It is a perennial amazement to me that many folks actually believe that the NIV is a "better" translation than some of the older translations, such as the KJV.
As a translation, it really is not better. It frequently attempts to convey the sense (as determined by the translation committee) at the expense of the literal expression. When it does this, it mixes the roles of translators and commentators.
Certainly, we must agree that sometimes judgment as to the sense is required when making translation, but the NIV is quite free in many places. This fact was immediately demonstrated by advocates of the traditional translations, but it seems that the word is not out there.
Likewise, we must agree that one could do far worse than the NIV. There are translations that employ deliberation mistranslation (such as the New World translation) and gender confusion (such as some of the feminist translations). There are also translations that are little more than paraphrases of an earlier English translation.
One thing that complicates the analysis is that the NIV relies on the so-called "critical text," rather than the more traditional "majority," "Byzantine," or "textus receptus" texts. In consequence of reliance on the "critical text," in some places the NIV omits material that ought to be included, though some of the omission is at least partially made up through the use of footnotes.
Another thing that complicates the analysis is that the KJV uses some terms that have become non-standard or archaic, or for which the meaning has changed over the years since the KJV was published. Typical anecdotes along this line recount the congregational bafflement over "Suffer the little children" in the KJV text. "Why would God want little children to suffer?" was the punchline question of the humorous account.

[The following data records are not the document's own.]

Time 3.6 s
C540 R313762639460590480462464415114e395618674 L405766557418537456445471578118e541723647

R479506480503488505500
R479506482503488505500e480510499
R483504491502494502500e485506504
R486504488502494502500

Thus, because of the challenges associated with building a varied vocabulary and understanding the beautiful intricacies of the language, some people have attempted to find versions that lack the flower language and challenging vocabulary of the KJV.
Neither of those issues, the translation source document or the wording style, is really a translation issue per se, though both issues are well connected with the translation procedure. The former is a pre-translation consideration, and the latter is a matter of expression - which is well within the freedom of the translators.
This author is not one to call it the New Idiot's Version, but the NIV is simply not that great. If one must have less flowery and precise words, more modern vocabulary, and translation based on the questionable critical texts, then go with the ESV or the NASB, not the NIV.
Please do not get this author started on the TNIV.